8. Knowledge Discovery Process
MODELS
The Fayyad et al. KDP model consists of nine steps, which are outlined as follows:
-
Developing and understanding the application domain. This step includes learning the relevant prior knowledge and the goals of the end user of the discovered knowledge.
-
Creating a target data set. Here the data miner selects a subset of variables (attributes) and data points (examples) that will be used to perform discovery tasks. This step usually includes querying the existing data to select the desired subset.
-
Data cleaning and preprocessing. This step consists of removing outliers, dealing with noise and missing values in the data, and accounting for time sequence information and known changes.
-
Data reduction and projection. This step consists of finding useful attributes by applying dimension reduction and transformation methods, and finding invariant representation of the data.
-
Choosing the data mining task. Here the data miner matches the goals defined in Step 1 with a particular DM method, such as classification, regression, clustering, etc.
-
Choosing the data mining algorithm. The data miner selects methods to search for patterns in the data and decides which models and parameters of the methods used may be appropriate.
-
Data mining. This step generates patterns in a particular representational form, such as classification rules, decision trees, regression models, trends, etc.
-
Interpreting mined patterns. Here the analyst performs visualization of the extracted patterns and models, and visualization of the data based on the extracted models.
-
Consolidating discovered knowledge. The final step consists of incorporating the discovered knowledge into the performance system, and documenting and reporting it to the interested parties. This step may also include checking and resolving potential conflicts with previously believed knowledge.
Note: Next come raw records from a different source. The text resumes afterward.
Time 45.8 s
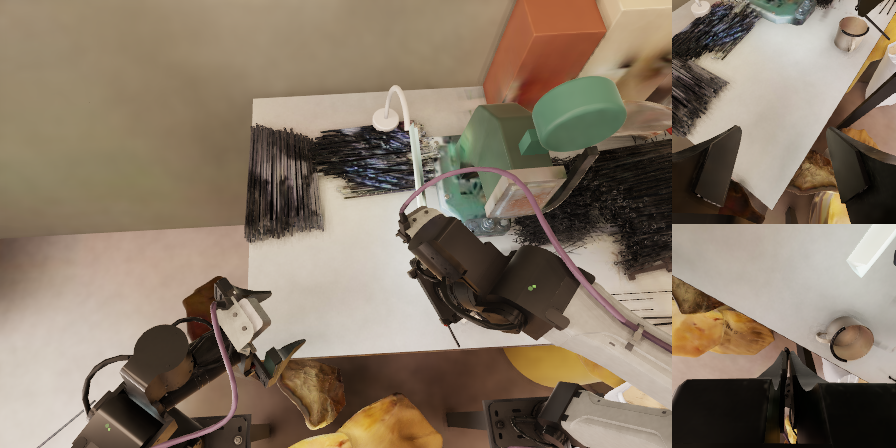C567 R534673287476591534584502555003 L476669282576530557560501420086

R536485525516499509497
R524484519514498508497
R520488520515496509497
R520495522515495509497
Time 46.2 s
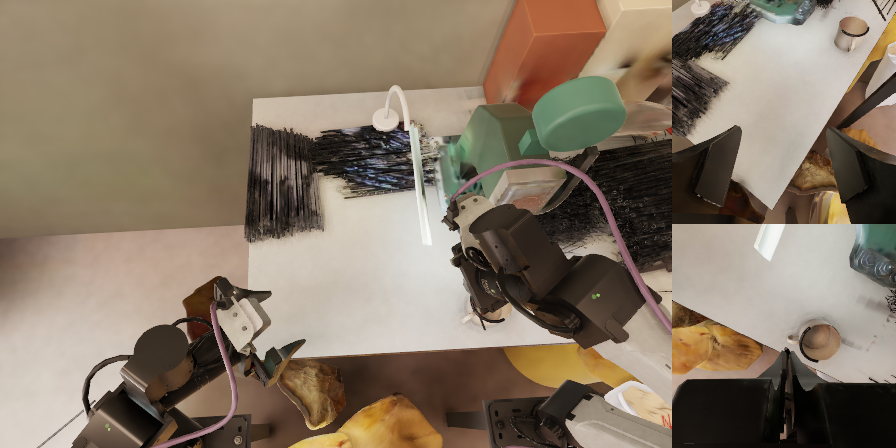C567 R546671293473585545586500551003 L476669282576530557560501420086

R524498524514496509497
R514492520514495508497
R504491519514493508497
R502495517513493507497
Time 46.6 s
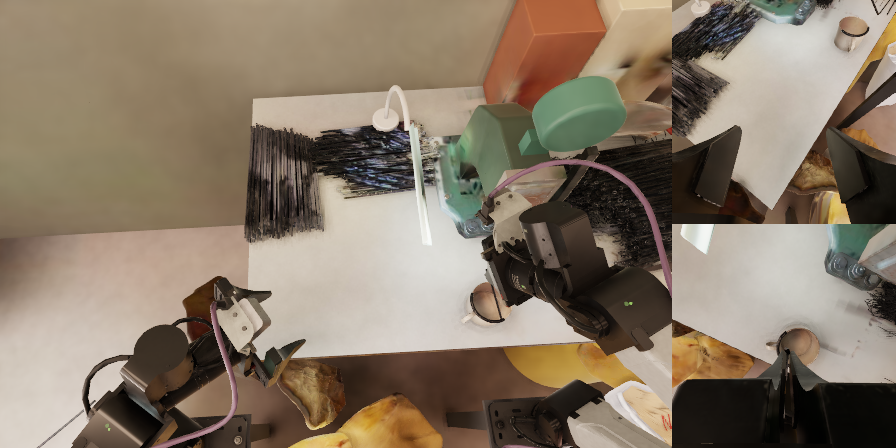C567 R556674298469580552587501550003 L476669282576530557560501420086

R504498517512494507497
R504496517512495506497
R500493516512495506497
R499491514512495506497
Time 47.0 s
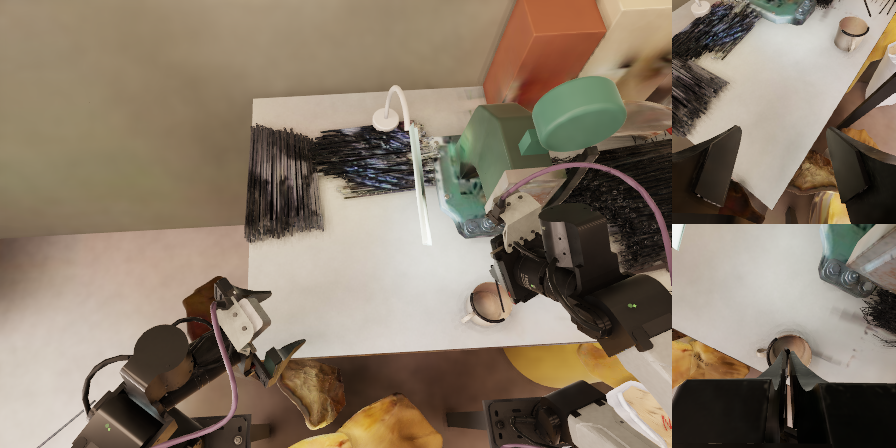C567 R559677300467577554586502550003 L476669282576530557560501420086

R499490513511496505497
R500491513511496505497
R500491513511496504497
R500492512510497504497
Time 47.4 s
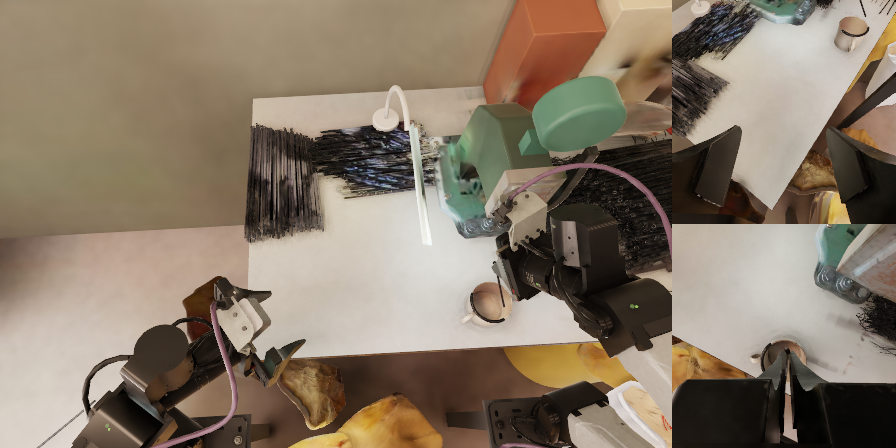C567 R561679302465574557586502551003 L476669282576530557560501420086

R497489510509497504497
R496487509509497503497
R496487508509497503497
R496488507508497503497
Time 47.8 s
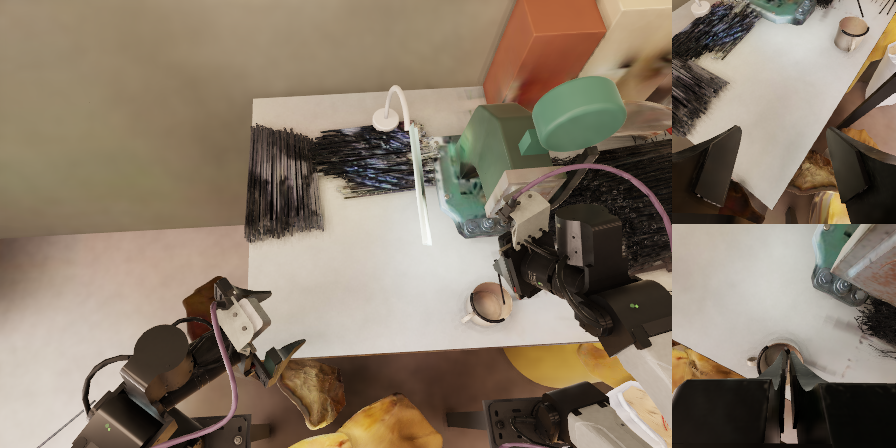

Notes: This process is iterative. The authors of this model declare that a number of loops between any two steps are usually executed, but they give no specific details. The model provides a detailed technical description with respect to data analysis but lacks a description of business aspects. This model has become a cornerstone of later models.
Major Applications: The nine-step model has been incorporated into a commercial knowledge discovery system called MineSet The model has been used in a number of different domains, including engineering, medicine, production, e-business, and software development.